A beloved actor, director and producer in India, Khan has starred in several Bollywood blockbusters, including PK, one of the highest-grossing Indian films of all-time. The movie depicts Khan as an alien who comes to Earth and questions religious customs and beliefs.

The film’s success, BJP MP Satish Gautam said, “shows that India is a tolerant nation, allowing freedom of speech and expression to everyone.”

Om Puri, another well-known Indian actor, urged Khan to apologize for his comments. “In fact, if somebody was an ordinary man he would have been arrested for saying these words. You are trying to incite people against each other,” Puri said.

Actor Anupam Kher also weighed in on the controversy. “Dear @aamir_khan,” Kher wrote on Twitter. “Did you ask Kiran which country would she like to move out to? Did you tell her that this country has made you AAMIR KHAN.”

In a statement on Wednesday, Khan said neither he nor his wife has any intention of leaving India. “India is my country, I love it, I feel fortunate for being born here, and this is where I am staying,” he said.

Khan said he stood by everything he said in his interview.

“To all those people who are calling me anti-national, I would like to say that I am proud to be Indian, and I do not need anyone’s permission nor endorsement for that,” he wrote in the statement.

“To all the people shouting obscenities at me for speaking my heart out, it saddens me to say you are only proving my point.”

The controversy comes amidst a growing debate in India over intolerance against religious minorities in the country of over 1.2 billion people.

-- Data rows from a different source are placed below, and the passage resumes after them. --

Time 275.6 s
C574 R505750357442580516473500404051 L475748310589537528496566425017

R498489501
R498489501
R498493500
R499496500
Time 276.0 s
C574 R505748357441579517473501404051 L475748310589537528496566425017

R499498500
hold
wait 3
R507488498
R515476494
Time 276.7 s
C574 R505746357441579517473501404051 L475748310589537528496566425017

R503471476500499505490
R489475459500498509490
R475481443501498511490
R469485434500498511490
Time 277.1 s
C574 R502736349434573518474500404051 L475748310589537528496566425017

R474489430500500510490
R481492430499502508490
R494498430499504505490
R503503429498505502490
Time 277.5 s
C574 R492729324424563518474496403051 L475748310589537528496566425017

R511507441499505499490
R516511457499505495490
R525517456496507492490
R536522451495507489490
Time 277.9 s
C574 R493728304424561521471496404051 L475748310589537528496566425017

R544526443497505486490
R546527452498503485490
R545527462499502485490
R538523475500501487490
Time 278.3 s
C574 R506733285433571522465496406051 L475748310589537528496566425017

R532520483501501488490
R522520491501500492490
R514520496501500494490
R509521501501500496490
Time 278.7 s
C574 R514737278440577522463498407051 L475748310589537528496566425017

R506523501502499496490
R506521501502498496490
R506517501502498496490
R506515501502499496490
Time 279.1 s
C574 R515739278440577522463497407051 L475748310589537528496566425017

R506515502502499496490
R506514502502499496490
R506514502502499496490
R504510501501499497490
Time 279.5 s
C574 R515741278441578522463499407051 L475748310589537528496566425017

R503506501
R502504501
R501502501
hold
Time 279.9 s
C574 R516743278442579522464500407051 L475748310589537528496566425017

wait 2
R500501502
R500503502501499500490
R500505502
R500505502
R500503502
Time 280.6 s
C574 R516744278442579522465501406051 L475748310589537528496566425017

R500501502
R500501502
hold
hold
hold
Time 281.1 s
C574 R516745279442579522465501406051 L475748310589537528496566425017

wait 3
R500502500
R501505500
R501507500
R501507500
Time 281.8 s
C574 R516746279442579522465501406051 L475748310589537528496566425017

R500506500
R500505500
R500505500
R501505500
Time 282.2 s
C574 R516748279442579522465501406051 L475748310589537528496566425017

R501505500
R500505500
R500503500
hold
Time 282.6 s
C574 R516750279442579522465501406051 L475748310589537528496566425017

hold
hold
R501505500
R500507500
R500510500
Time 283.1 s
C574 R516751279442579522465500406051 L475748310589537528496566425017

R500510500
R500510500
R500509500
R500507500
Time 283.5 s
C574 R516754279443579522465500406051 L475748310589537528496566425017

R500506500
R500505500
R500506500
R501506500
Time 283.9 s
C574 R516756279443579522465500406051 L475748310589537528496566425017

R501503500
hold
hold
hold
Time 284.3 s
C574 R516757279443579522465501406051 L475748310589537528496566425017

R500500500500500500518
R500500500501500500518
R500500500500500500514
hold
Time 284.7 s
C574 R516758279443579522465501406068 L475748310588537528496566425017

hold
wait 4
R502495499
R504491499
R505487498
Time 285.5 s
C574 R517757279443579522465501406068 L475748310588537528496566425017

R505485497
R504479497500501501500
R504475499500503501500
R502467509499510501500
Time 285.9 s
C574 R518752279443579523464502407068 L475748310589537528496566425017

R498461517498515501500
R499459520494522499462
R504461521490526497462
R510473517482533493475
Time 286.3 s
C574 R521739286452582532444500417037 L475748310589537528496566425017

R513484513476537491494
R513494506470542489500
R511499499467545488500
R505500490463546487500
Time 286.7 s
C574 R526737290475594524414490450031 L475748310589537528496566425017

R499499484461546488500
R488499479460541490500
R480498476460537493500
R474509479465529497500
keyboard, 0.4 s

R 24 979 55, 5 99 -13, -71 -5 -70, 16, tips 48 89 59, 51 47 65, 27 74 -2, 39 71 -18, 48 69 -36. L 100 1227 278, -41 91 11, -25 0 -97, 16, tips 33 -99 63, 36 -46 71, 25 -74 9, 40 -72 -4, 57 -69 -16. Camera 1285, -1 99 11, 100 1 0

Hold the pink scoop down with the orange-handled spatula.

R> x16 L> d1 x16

In October, over two dozen Indian authors returned awards to the Sahitya Akademi (the National Academy of Letters) in protest of what they said was a rising wave of intolerance.

The Indian Express reported at the time that Indian author Nayantara Sahgal, who was among those who returned her award, said there has been a “vicious assault” on “India’s culture of diversity” and the right to dissent.

Novelist Dalip Kaur Tiwana also returned her Padma Shri prize — a high civilian award in India — over communal violence and attacks on freedom of speech. “At this rate our country will get destroyed, we are living in the 21st century, this is the time to think and act,” she said.

On Tuesday, The Times of India reported that while fewer people have died as a result of communal incidents in 2015, the number of incidents was up from last year.

Incidents totalled 630 between the start of the year and October, up from 561 incidents in that same time period in 2014, the newspaper said, according to Indian home ministry data. As many as 1,899 people were injured due to communal incidents this year, up from 1,688 last year.

Some of the most significant, recent incidents include the lynching of a Muslim man and his son after the family allegedly slaughtered a cow and the burning of a mosque and Muslim-owned homes in the village of Atali in northern India.